The gene for lifelong lactose digestion has an 86 percent frequency among northern Europeans. By contrast, it shows up in only about one-third of southern Europeans, who historically were not big herders. In the Far East, where dairy cattle were unknown, the gene is absent. Even now, Southeast Asians have virtually zero tolerance for lactose. Only about 10 percent of Asian Americans can digest milk as adults, along with fewer than half of American Jews and about a quarter of rural Mexicans. Among Native Americans it’s sketchily documented—estimates range from 20 to 40 percent. Among African Americans, adult milk-drinking tolerance is high, nearly 50 percent, owing to another interesting piece of human history. The mutation for lactase persistence emerged several times independently, alongside the behavior of adult milk-drinking. It shows up in populations that have little else in common other than cows: the tall, lean Fulani of West Africa; the Khoi pastoralists of southern Africa; and the fair-skinned Northern Europeans.

And then, to make a long story short, one of those populations proceeded to take over the world.
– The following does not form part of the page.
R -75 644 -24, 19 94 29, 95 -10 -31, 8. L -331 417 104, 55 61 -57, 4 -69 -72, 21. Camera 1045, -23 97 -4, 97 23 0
If that’s a debatable contention, let’s just say they’ve gotten their hands on most of the planet’s billboards and commercials. And so, whether or not we were born with the La Leche for Life gene, we’re all hailed with a steady song and dance about how we ought to be drinking tall glasses of it every day. And we believe it, we want those strong bones and teeth. Oh, how we try to behave like baby cows. Physicians will tell you, the great majority of lactose-intolerant Americans don’t even know it. They just keep drinking milk, and having stomachaches.
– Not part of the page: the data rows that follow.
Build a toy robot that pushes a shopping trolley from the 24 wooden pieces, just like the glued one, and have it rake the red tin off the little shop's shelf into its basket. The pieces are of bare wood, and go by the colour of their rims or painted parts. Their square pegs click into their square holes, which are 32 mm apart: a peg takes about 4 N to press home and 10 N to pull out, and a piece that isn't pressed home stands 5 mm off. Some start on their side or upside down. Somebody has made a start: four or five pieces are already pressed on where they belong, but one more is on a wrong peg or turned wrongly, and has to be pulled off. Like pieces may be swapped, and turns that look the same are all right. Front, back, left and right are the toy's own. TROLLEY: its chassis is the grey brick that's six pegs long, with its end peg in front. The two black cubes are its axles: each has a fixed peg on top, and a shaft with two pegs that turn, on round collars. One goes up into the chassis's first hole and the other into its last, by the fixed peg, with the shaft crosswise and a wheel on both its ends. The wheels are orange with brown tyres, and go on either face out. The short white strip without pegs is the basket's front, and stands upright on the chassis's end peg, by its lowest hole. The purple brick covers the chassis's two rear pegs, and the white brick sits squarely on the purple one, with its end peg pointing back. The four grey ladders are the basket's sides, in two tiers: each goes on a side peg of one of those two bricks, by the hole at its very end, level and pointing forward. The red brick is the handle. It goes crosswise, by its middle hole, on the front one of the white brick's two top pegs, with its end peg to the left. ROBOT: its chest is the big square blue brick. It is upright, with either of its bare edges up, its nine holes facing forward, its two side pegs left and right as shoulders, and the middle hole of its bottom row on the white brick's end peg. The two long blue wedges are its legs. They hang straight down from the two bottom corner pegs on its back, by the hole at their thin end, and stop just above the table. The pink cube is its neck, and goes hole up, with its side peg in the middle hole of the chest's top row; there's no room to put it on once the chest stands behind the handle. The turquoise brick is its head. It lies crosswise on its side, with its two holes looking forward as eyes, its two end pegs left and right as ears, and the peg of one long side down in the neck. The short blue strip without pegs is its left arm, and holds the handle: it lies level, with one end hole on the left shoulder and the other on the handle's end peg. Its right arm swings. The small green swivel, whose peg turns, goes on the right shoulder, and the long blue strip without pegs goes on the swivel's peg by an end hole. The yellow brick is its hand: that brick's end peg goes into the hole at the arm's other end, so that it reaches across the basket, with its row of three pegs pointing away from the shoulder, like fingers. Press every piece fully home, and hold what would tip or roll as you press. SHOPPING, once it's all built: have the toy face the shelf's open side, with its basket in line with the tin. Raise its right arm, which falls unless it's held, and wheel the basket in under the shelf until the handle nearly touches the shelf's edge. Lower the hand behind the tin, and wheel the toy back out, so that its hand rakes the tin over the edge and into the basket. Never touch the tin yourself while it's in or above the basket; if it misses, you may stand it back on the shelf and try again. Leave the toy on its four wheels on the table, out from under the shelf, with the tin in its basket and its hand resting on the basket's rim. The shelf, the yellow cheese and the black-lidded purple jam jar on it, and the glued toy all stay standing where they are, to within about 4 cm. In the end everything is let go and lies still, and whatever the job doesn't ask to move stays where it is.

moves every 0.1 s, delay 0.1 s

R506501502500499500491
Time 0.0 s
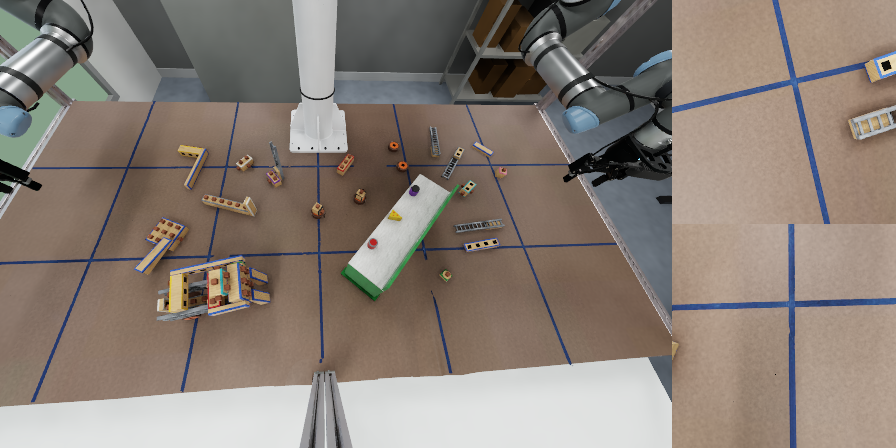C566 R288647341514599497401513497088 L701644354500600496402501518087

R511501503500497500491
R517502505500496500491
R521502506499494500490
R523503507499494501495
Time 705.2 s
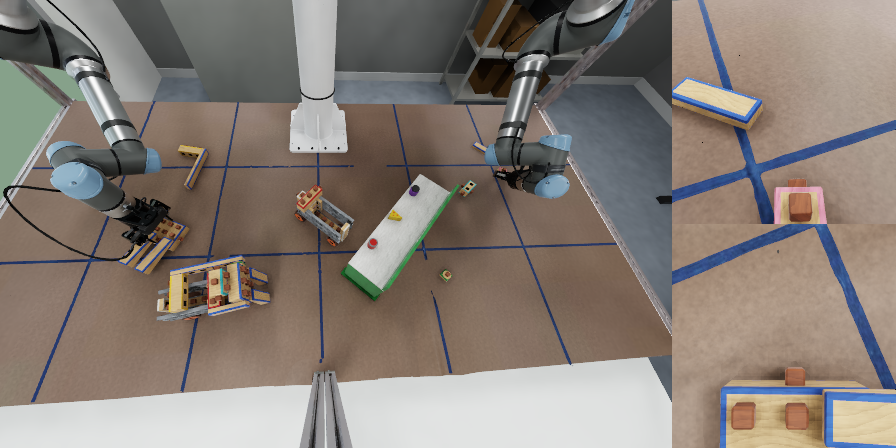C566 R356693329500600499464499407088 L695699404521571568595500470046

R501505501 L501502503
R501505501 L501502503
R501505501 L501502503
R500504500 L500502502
White though we are, my redheaded elder daughter and me, some sturdy, swarthy gene has come down through the generations to remind us that “white” is relative. We’re lactose intolerant. But still, like most everyone else, we include some dairy products in our diet. I can’t blame dairy-industry propaganda, purely, for our behavior. The milk of mammals is a miraculously whole food for the babes it was meant to nourish; it’s the secret of success for the sheep, oxen, bison, kangaroos, seals, elephants, whales, and other mammals that have populated every corner of the blue-green world with their kind and their suckling young. For the rest of us it’s a tempting source of protein, calcium, minerals, and wholesome fats.